Wednesday, January 23, 2008

The price of carbon in Europe: more lip service, or a real tax?
In just a few hours the European Union will release its draft rules for Phase 3 of the Emission Trading Scheme. Everyone is waiting on word of whether the EU will force emitting companies to purchase all emission credits at auction. If this happens, then the ETS’s teeth will have grown longer and sharper.


The question is, will those teeth rip and slash carbon emissions, or will they maul the European Union economy? Certain heavy industries have been on a media blitz lately, warning of job losses in the tens of thousands if the ETS foists costs on European companies that their competitors don’t have to bear. The head of the German steel industry association told Agence France Presse that “if the law on certificate trading for carbon dioxide emissions is introduced as planned … no steel manufacturer will invest in Europe.”

All those who have been advocating carbon trading, or carbon taxation, will be watching the European Commission’s next move like a Leaf’s fan watches Cliff Fletcher. The ETS has up to now been a giant expectation-management exercise.
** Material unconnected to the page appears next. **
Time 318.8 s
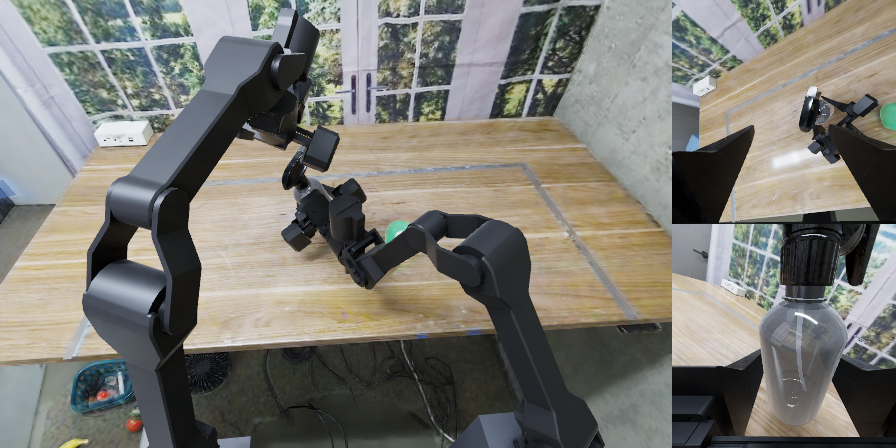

The price a company pays for permission to emit each extra tonne of carbon depends on everybody’s definition of “extra.” “Extra” minus one tonne is that company’s emissions cap, which is established through an exercise that is part estimate, and part negotiation. The negotiation part is what has so far kept the market price of permits low: companies have tended to highball their estimates of emissions for an upcoming period, and their national governments have tended to support those estimates in dealing with the European Commission (which administers the scheme). And the EC has generally accepted them. So far.

This systemic leniency has led to permit proliferation, which has driven down the market price. Emitters therefore have had little incentive to reduce emissions.

But the EC has become stricter in approving member countries’ emissions estimates (see article). And now with today’s impending announcement on full auctioning of permits, the rubber is about to hit the road. Angela Merkel and Nicolas Sarkozy have both said they will protect their home industries from costs that render them uncompetitive.

So it’s down to a choice: fight climate change or defend jobs. My prediction is we’ll see more of the lip service that has served the EU so well in its self-congratulatory condemnation of the arch-fiend George Bush. The ETS’s teeth will stay short and dull.